Somut olayda hesap özeti, kredi borçlusu şirketin ticaret sicilinde kayıtlı adresine ve ayrıca ipotek verene gönderildiğine ve borçlu tarafından adres değişikliği konusunda bir bildirim yapıldığı da ileri sürülmediğine göre, Bakırköy 39. Noterliğinin 01.12.2008 tarihli ihtarnamesinin, ipotek veren ve aynı zamanda sözleşmenin müşterek borçlu ve müteselsil kefili Remzi K.'ın 31.08.2007 tarihli kredi sözleşmesindeki adresine ulaştığı 04.12.2008 tarihinin ve borçlu şirketin ticaret sicil adresine ulaştığı 05.12.2008 tarihinin, hesap özetinin tebliğ tarihi olarak kabulü gerekir. Bu hesap özetine 8 gün içinde itiraz edilmediğinden, alacaklının icra emri göndermek suretiyle borçlu hakkında ipoteğin paraya çevrilmesi yolu ile takip yapmasında bir usulsüzlük yoktur. Alacak kesinleştiğinden icra mahkemesinde alacağın esası yönünden inceleme yapılamaz. Borçlu, borcun sona erdiğine veya ertelendiğine ilişkin resmi veya imzası ikrar edilmiş bir belge sunmadıkça takibin durdurulmasına karar verilemez. Öte yandan borçlunun ihtarnameye 8 gün içinde noter aracılığıyla itiraz etmesi halinde dahi adı geçene icra emri gönderilmesinde yasaya aykırılık bulunmayıp, bu takdirde, krediyi kullandıran taraf ( alacaklı ) alacağını 68/b maddesi çerçevesinde diğer belgelerle ispatladığı takdirde, borçlunun şikayeti reddedilir.
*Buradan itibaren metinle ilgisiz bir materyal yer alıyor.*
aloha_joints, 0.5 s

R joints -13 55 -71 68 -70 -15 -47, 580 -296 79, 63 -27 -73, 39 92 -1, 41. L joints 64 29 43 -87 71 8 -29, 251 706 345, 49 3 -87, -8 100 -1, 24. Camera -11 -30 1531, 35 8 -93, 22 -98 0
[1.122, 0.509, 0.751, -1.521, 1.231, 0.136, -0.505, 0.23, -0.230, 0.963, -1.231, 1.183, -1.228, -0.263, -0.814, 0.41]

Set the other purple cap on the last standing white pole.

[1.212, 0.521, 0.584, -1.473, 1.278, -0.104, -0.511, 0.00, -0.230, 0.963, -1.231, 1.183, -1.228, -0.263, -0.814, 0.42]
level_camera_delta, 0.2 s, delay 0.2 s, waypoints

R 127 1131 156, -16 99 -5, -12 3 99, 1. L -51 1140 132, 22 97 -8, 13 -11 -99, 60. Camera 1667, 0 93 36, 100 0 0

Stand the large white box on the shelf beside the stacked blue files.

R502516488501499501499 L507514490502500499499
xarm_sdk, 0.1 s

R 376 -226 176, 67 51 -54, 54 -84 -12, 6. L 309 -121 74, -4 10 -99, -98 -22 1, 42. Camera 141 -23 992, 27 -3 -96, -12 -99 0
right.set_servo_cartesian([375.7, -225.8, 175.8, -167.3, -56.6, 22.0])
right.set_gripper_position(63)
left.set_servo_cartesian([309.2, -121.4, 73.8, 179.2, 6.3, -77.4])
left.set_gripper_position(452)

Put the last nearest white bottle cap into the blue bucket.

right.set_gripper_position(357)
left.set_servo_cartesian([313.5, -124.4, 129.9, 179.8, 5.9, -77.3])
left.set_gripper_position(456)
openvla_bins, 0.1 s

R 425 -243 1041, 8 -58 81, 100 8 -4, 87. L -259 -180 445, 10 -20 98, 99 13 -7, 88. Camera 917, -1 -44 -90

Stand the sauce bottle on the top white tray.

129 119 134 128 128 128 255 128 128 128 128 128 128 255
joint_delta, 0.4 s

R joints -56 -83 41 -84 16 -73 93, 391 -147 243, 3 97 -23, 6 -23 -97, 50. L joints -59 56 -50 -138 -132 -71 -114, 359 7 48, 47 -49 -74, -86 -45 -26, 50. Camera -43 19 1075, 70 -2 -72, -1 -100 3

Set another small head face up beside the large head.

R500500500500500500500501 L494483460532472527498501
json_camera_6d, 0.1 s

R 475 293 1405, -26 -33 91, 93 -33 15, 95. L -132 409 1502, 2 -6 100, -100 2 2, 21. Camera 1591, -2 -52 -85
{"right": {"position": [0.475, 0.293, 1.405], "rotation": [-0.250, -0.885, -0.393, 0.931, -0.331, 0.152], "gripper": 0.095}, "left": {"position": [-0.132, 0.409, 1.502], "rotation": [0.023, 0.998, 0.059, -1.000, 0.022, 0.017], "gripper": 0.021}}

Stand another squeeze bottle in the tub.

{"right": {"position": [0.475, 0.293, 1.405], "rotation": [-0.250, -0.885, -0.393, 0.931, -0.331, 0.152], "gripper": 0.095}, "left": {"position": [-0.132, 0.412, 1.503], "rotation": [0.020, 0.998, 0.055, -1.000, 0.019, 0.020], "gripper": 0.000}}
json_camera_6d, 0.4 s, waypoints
Bu durumda İİK.nun 150/1 maddesinde öngörülen koşullar oluşmuş olup, borçlulara icra emri gönderilmesinde yasaya aykırılık bulunmadığından, mahkemece somut olaya uygun düşmeyen yazılı gerekçe ile ve ayrıca HUMK'nun 74. maddesine aykırı şekilde talep de aşılarak takibin iptaline karar verilmesi doğru değildir. SONUÇ : Alacaklı vekilinin temyiz itirazlarının kabulü ile mahkeme kararının yukarıda yazılı nedenlerle İİK. 366 ve HUMK.'nun 428. maddeleri uyarınca ( BOZULMASINA ), 01.11.2010 gününde oybirliğiyle karar verildi.